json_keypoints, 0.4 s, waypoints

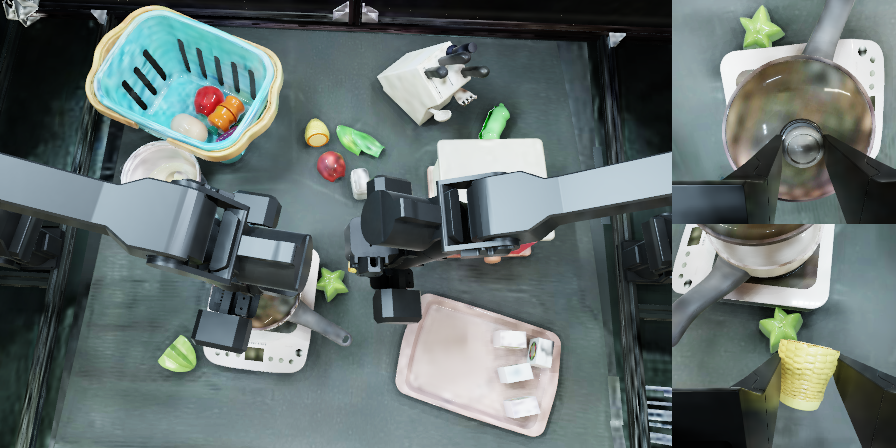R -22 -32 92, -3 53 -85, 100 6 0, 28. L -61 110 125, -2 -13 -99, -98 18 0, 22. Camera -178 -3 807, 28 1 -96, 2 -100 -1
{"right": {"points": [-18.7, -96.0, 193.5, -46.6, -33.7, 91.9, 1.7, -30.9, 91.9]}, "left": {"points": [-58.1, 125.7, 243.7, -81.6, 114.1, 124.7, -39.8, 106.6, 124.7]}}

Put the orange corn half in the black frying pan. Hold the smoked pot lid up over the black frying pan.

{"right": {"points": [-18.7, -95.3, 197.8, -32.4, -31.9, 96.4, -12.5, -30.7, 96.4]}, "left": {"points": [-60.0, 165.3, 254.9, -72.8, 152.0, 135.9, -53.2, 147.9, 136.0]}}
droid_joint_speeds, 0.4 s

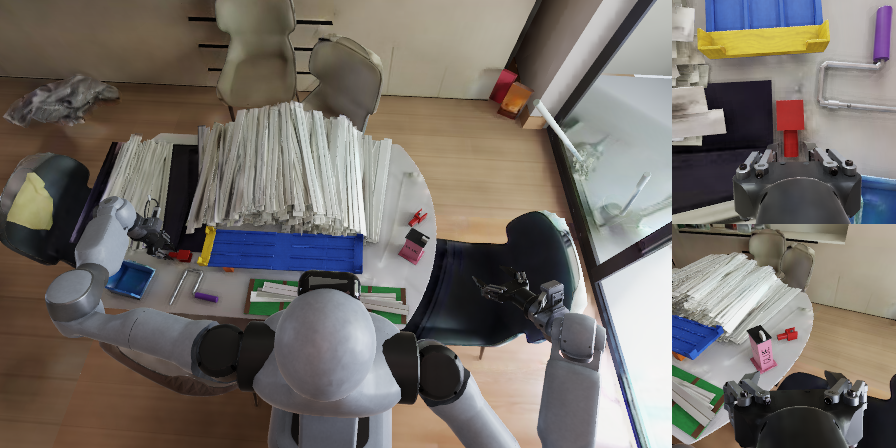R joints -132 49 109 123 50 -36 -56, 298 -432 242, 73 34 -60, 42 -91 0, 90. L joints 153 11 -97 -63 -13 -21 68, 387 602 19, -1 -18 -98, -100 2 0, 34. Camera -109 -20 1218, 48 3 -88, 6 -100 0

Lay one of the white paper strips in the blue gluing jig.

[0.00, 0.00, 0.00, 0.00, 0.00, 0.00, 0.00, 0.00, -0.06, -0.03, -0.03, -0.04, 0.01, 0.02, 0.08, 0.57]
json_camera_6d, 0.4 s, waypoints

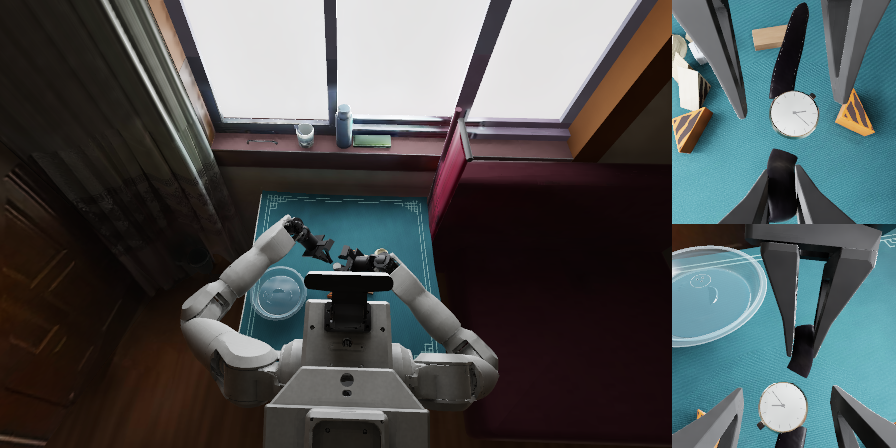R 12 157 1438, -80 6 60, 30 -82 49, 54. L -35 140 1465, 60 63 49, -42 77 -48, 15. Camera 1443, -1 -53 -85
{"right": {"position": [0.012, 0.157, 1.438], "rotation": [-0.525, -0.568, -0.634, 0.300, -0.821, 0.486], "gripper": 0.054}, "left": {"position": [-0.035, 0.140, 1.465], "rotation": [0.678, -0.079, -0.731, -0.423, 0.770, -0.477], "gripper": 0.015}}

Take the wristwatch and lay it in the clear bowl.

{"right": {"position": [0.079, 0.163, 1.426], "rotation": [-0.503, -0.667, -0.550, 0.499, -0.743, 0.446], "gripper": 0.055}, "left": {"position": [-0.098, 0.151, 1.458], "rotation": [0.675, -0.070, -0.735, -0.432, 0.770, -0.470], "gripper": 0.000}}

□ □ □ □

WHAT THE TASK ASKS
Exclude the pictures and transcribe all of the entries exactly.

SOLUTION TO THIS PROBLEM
json_keypoints, 0.4 s, waypoints

R -22 -32 92, -3 53 -85, 100 6 0, 28. L -61 110 125, -2 -13 -99, -98 18 0, 22. Camera -178 -3 807, 28 1 -96, 2 -100 -1
{"right": {"points": [-18.7, -96.0, 193.5, -46.6, -33.7, 91.9, 1.7, -30.9, 91.9]}, "left": {"points": [-58.1, 125.7, 243.7, -81.6, 114.1, 124.7, -39.8, 106.6, 124.7]}}

Put the orange corn half in the black frying pan. Hold the smoked pot lid up over the black frying pan.

{"right": {"points": [-18.7, -95.3, 197.8, -32.4, -31.9, 96.4, -12.5, -30.7, 96.4]}, "left": {"points": [-60.0, 165.3, 254.9, -72.8, 152.0, 135.9, -53.2, 147.9, 136.0]}}
droid_joint_speeds, 0.4 s

R joints -132 49 109 123 50 -36 -56, 298 -432 242, 73 34 -60, 42 -91 0, 90. L joints 153 11 -97 -63 -13 -21 68, 387 602 19, -1 -18 -98, -100 2 0, 34. Camera -109 -20 1218, 48 3 -88, 6 -100 0

Lay one of the white paper strips in the blue gluing jig.

[0.00, 0.00, 0.00, 0.00, 0.00, 0.00, 0.00, 0.00, -0.06, -0.03, -0.03, -0.04, 0.01, 0.02, 0.08, 0.57]
json_camera_6d, 0.4 s, waypoints

R 12 157 1438, -80 6 60, 30 -82 49, 54. L -35 140 1465, 60 63 49, -42 77 -48, 15. Camera 1443, -1 -53 -85
{"right": {"position": [0.012, 0.157, 1.438], "rotation": [-0.525, -0.568, -0.634, 0.300, -0.821, 0.486], "gripper": 0.054}, "left": {"position": [-0.035, 0.140, 1.465], "rotation": [0.678, -0.079, -0.731, -0.423, 0.770, -0.477], "gripper": 0.015}}

Take the wristwatch and lay it in the clear bowl.

{"right": {"position": [0.079, 0.163, 1.426], "rotation": [-0.503, -0.667, -0.550, 0.499, -0.743, 0.446], "gripper": 0.055}, "left": {"position": [-0.098, 0.151, 1.458], "rotation": [0.675, -0.070, -0.735, -0.432, 0.770, -0.470], "gripper": 0.000}}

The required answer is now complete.